In Fig. 3, we summarize schematically the proposed approach based on the GTV described in the previous sections, for the prediction of winter precipitation totals in SWUS. We inform our prediction using observed Pacific SSTs during the boreal late summer and early fall (July–October) and we form a space–time covariance graph with edge weights corresponding to pairwise correlations (normalized covariances) between SST boxes of 10° × 10°, to constrain our regularization scheme, in addition to the traditionally used LASSO term. Correlations are obtained from the output of climate models (i.e., using SST outputs from 40 ensemble members of the CESM-LENS, for the period 1940–2005) to decrease estimation uncertainty and improve prediction in the test period.

Fig. 3.
Fig. 3.

Schematic for the graph-guided regularization [graph total variation (GTV)] for predicting winter precipitation over SWUS. We use observed Pacific SSTs as input to the predictive model and we form a space–time covariance graph with edge weights corresponding to pairwise SST covariances to constrain the model via a GTV regularization term.

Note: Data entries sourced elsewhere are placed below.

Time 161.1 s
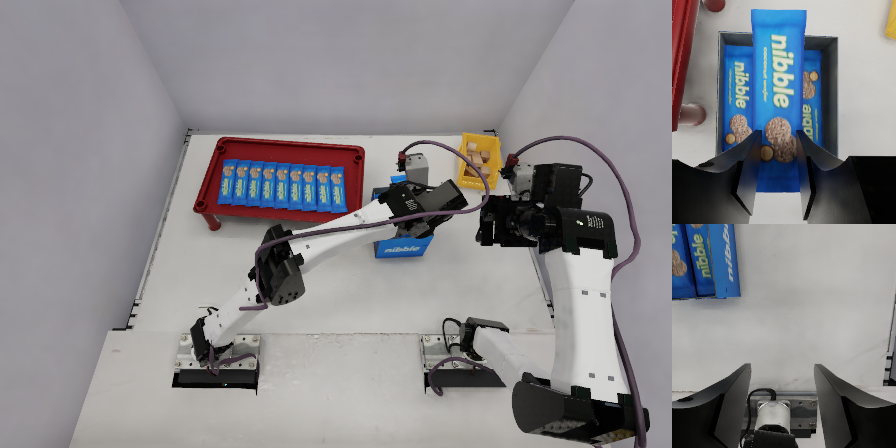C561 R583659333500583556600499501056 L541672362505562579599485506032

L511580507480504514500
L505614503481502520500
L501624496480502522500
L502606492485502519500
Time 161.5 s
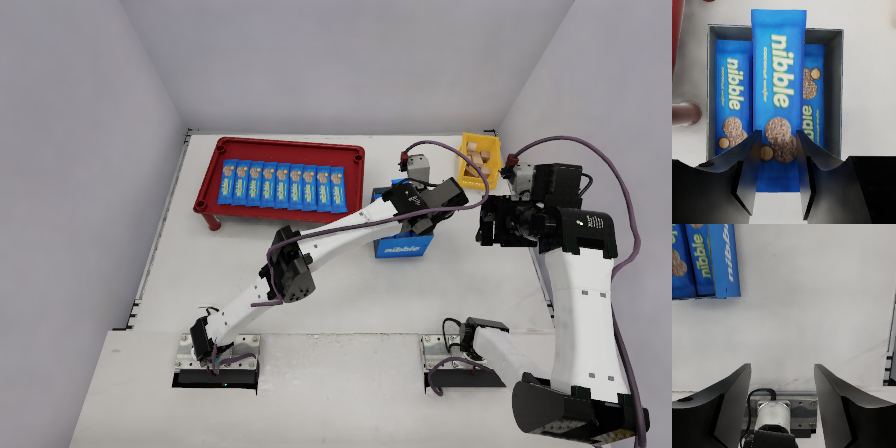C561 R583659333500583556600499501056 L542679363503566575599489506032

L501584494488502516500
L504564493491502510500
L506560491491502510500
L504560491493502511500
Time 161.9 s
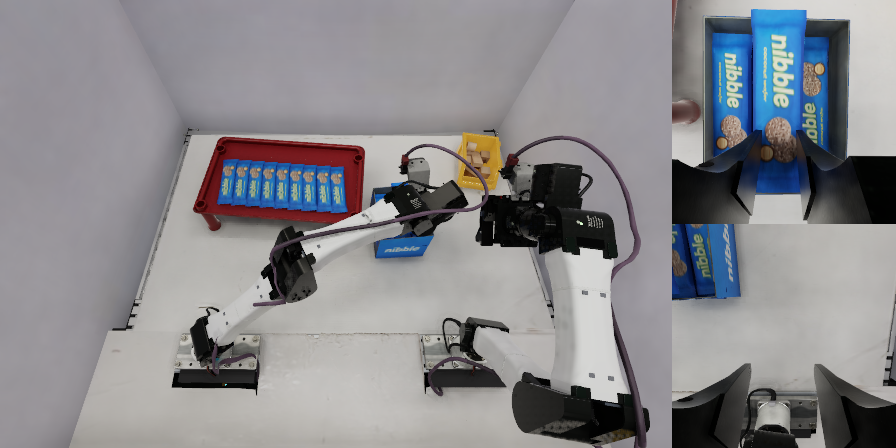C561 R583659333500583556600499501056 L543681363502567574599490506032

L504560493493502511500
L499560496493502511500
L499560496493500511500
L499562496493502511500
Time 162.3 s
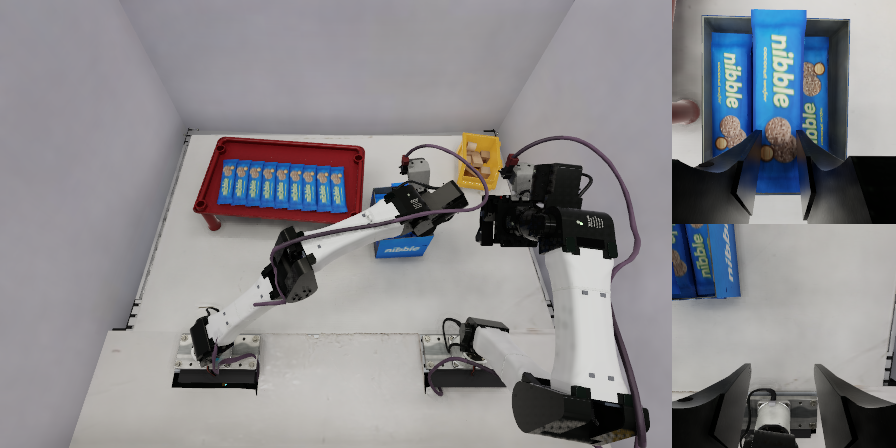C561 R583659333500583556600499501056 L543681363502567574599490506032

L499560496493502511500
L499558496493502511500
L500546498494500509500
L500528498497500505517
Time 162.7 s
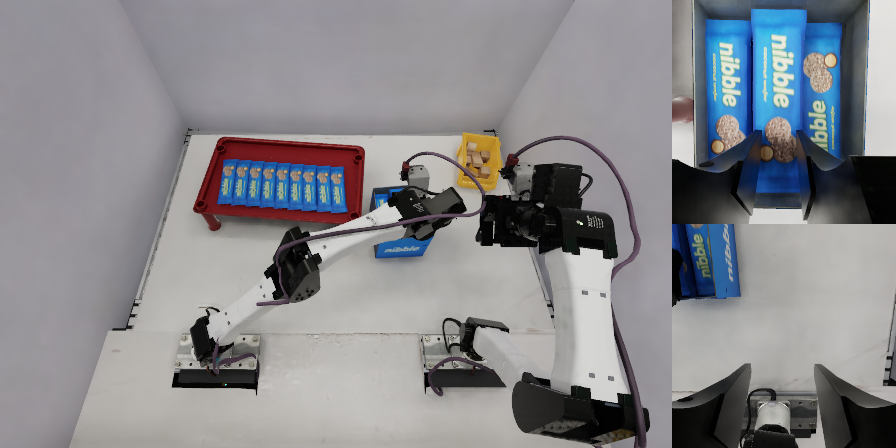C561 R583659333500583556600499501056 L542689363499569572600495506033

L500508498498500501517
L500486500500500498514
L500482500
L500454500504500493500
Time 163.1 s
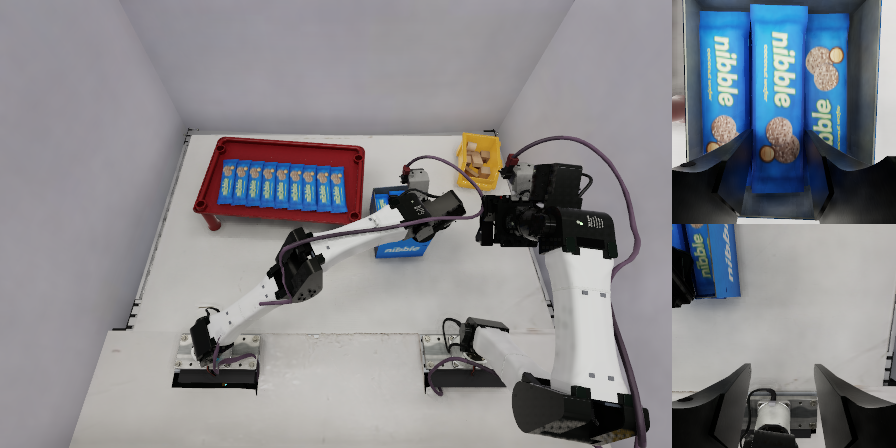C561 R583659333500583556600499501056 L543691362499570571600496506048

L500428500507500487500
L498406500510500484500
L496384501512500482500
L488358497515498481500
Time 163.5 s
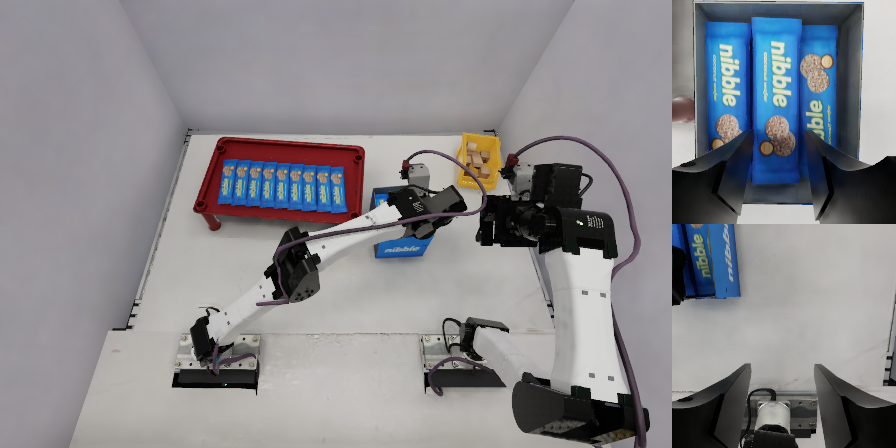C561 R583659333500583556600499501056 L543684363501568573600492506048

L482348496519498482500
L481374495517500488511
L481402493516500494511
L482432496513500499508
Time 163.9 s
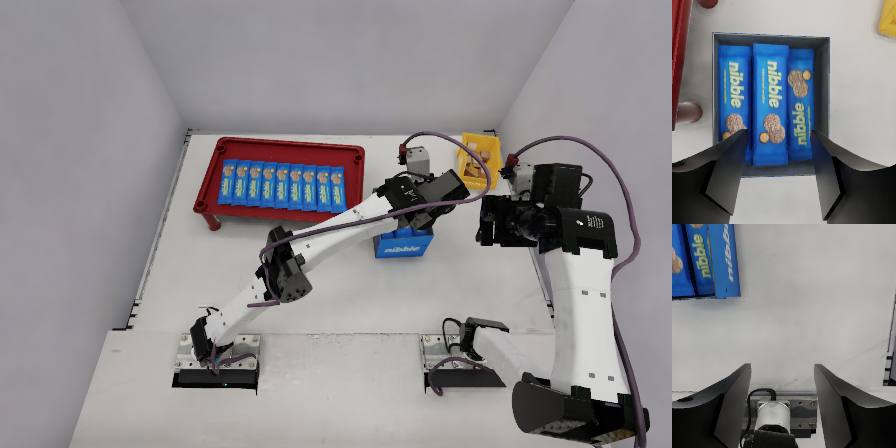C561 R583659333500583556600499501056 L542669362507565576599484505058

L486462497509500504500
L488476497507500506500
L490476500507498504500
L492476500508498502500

The covariance matrix is estimated based on the output of climate models and subjected to a hard thresholding (see section 3c) to increase the consistency of the dependency among predictors for improved performance of the GTV algorithm.

Citation: Journal of Climate 34, 2; 10.1175/JCLI-D-20-0079.1

a. Predictive performance of the GTV model

The GTV model [Eq. (6)] was fitted in the training period (from 1940/41 to 1989/90) and the optimal threshold value θ* and optimal parameter values (λ1*,λTV*) were estimated through a fivefold cross-validation procedure (see section 3a). For the case of the areal average precipitation over SWUS, this procedure identified the values θ* = 0.5 and (λ1*,λTV*) = (0.013, 0.0007). To test the sensitivity and robustness of the GTV model to this optimal choice of parameters, and also to showcase the advantage of using the CESM-LENS versus the covariance of observations, we start by presenting and discussing results for three different values θ = (0.35, 0.5, 0.75) and various (λ1,λTV) combinations. Figure 4 shows the October SSTs covariance for those different θ thresholds, highlighting the sparseness of the covariance matrix as the threshold increases. Although not shown in Fig. 4, the dependency graph formed by the thresholded covariances has, as expected, a decreasing number of links (it is sparser) as θ increases. Specifically, the number of links of the GTV graph is 80 503, 32 644, and 5357 for θ = 0.35, 0.5, and 0.75, respectively, highlighting the computational advantages that the reduced-degree graph also offers.

Fig. 4.
Fig. 4.

Sensitivity analysis of the GTV model performance for a range of covariance thresholds θ and regularization parameters λ1 and λTV. (left) The covariance of the October SSTs (as estimated based on the CESM-LENS) for three different thresholds (θ = 0.35, 0.5, and 0.75). (center), The coefficient of determination (R2) between the areal average observed and model predicted precipitation in the test period (1990/91–2018/19), when the CESM-LENS covariance is used to define the GTV regularizer. (right) As in the center panels, but when the observed SST covariance is used. In all panels, and conditional on the corresponding values of θ, the optimal (λ1*,λTV*) pair for each model (obtained by using a fivefold cross-validation in the training period 1940/41–1989/90) is shown (black dots). These results highlight that 1) the use of the CESM-LENS covariance, instead of the observational covariance, to inform the GTV regularizer leads to a highly robust and improved predictive performance, as judged by the larger domain of regularization parameters with high R2 values (see center column plots, as compared to their right counterparts), and 2) our choice to use a threshold of θ* = 0.5, which was based on a fivefold cross-validation in the training period (see section 4a), shows to yield the most robust and highest predictive performance.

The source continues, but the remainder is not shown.